Wouldn't that be wonderful! I'd love it....just don't know when that might happen. Great thought tho! S o m e d a y !!!!!!!!!!!!!!!

Mother's been having some work done on her house so I have been over there with her helping supervise the crew. They'll be back again tomorrow......Thurs it is supposed to be 32 here. So far the makeshift greenhouses are still holding up.

Friday I plan to hibernate (spell????)!!!!!!

I went to the grocer's......no cherimoya! Guess I'll just have to wait for that trip!!!!! haha!!

Hillsborough , NC(Zone 7a)

LOL, all welcome!

The fruit fly trap works with a soda bottle with holes punched around the circumference about a third of the way down, and water in the bottle to about the half way mark. You then soak a piece of rag with attractant and thread it onto a piece of wire which is suspended in the bottle above the water, and the other end of the wire is threaded through a hole you have made in the bottle cap and you tie that end into the tree.

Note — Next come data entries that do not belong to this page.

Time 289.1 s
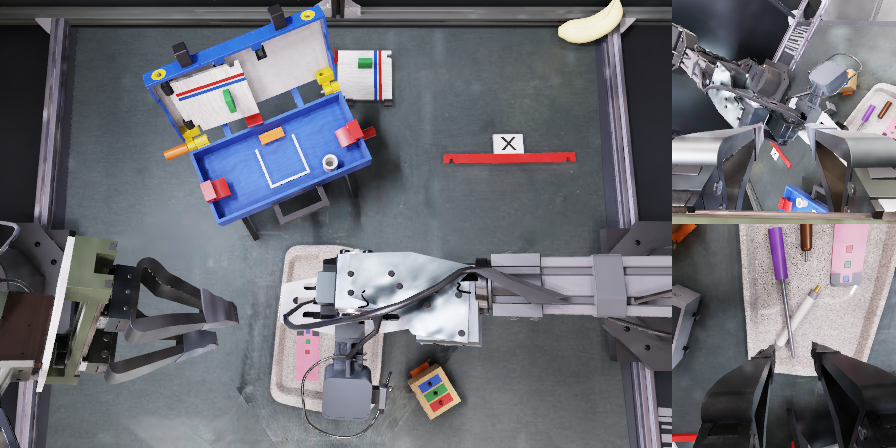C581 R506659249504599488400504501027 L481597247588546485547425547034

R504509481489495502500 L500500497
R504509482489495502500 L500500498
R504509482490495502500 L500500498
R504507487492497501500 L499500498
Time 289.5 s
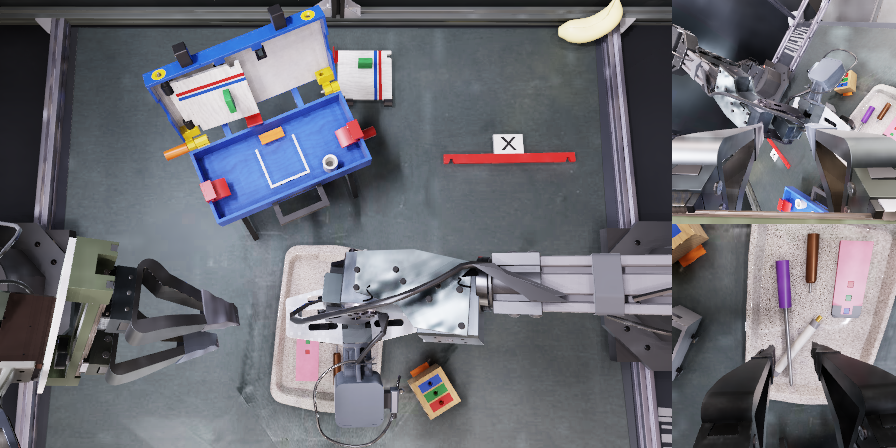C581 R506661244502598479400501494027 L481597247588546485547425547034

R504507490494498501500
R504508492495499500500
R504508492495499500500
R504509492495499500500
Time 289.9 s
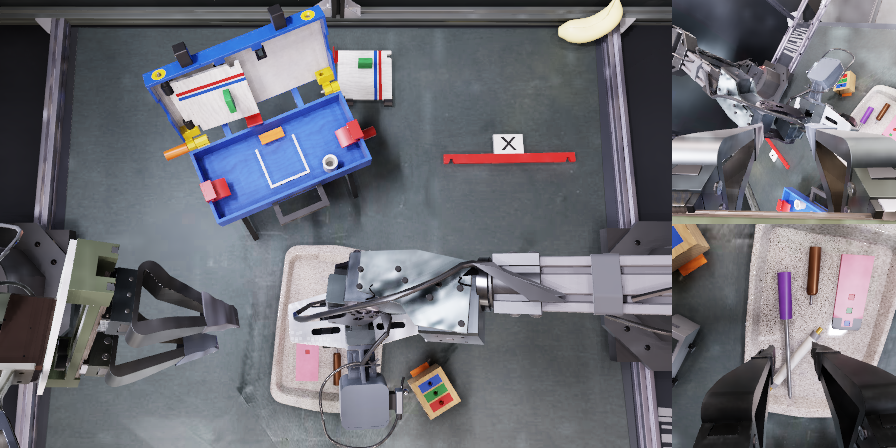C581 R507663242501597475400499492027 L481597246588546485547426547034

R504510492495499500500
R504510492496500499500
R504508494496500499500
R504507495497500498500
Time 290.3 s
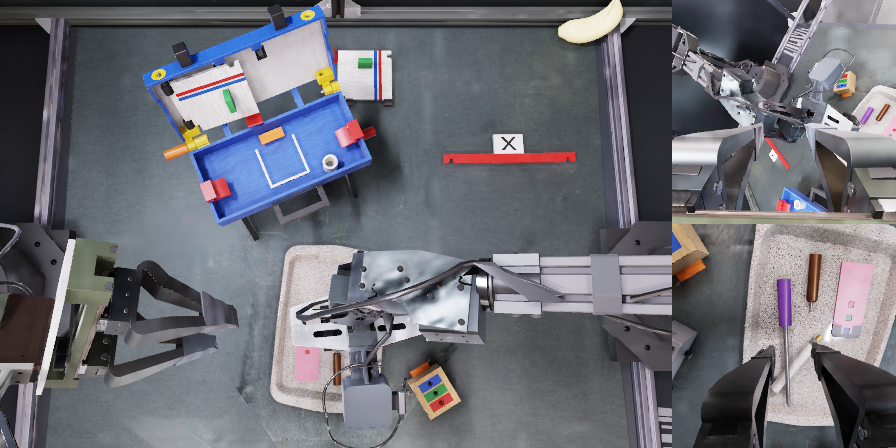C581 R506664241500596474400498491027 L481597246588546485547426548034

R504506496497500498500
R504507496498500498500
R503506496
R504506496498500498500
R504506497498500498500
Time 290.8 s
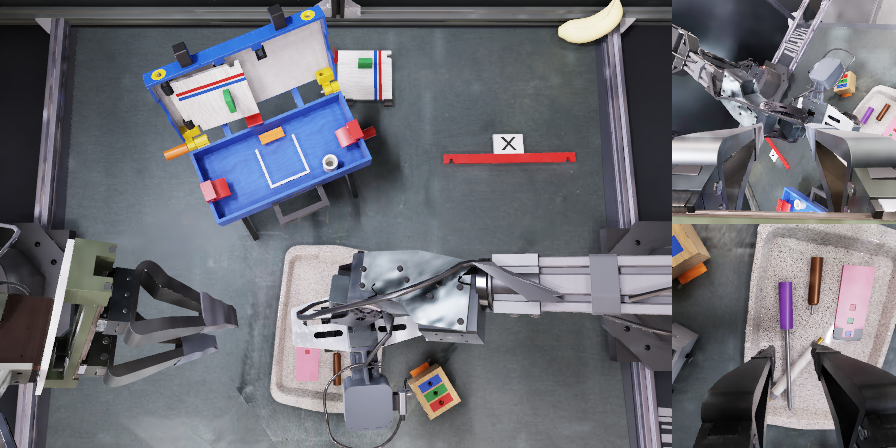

Carol had given me the instructions via the phone, and I made my bottles up the next day. I was carrying four bottles down to the bottom of the garden when I was stopped by the guy who was making our back wall to "talk story". As I stood there talking to him, still holding the bottles, Oriental fuit flies swarmed over and entered the bottles via the holes - I was amazed at my first capture, I got 10 or 11 just while I was just standing there! Last season I had to empty the bottles seven times, and each were jam packed with dead bodies all of which would have stung the mangos. Our whole crop last year was completely unblemished. Mahalo, Carol!

So glad your greenhouse is holding up Jeanne! Brrr...32, I can't even imagine that now! If our temps dip into the lower 70's at night we put on sweats in the morning until the sun comes up! We've turned into real wimps!

KC Metro area, MO(Zone 6a)

LOL. It's only in the teens here and we have a couple inches of snow on the ground with ice under that. School's been cancelled for the day and most people are staying home if they can.

70 would feel great right about now. LOL

Hillsborough , NC(Zone 7a)

Gosh Pepper, I hope you don't have to go on the roads today - icy roads are terrifying. When we lived in New England I never went out unless I really had to, especially with the children in the car - my, that seems like a lifetime away, well acually it is!

Keep warm!

KC Metro area, MO(Zone 6a)

Nope, not going out today. Staying home and doing some chores inside and watching all the birds at the feeders.

Keaau, HI(Zone 11)

HAHA 70 deg? We get down to 57!!! which is cold for us when all windows and doors are open!!!

Yes, that fruit fly capture system is wonderful!!!! Saved my guava harves!!!!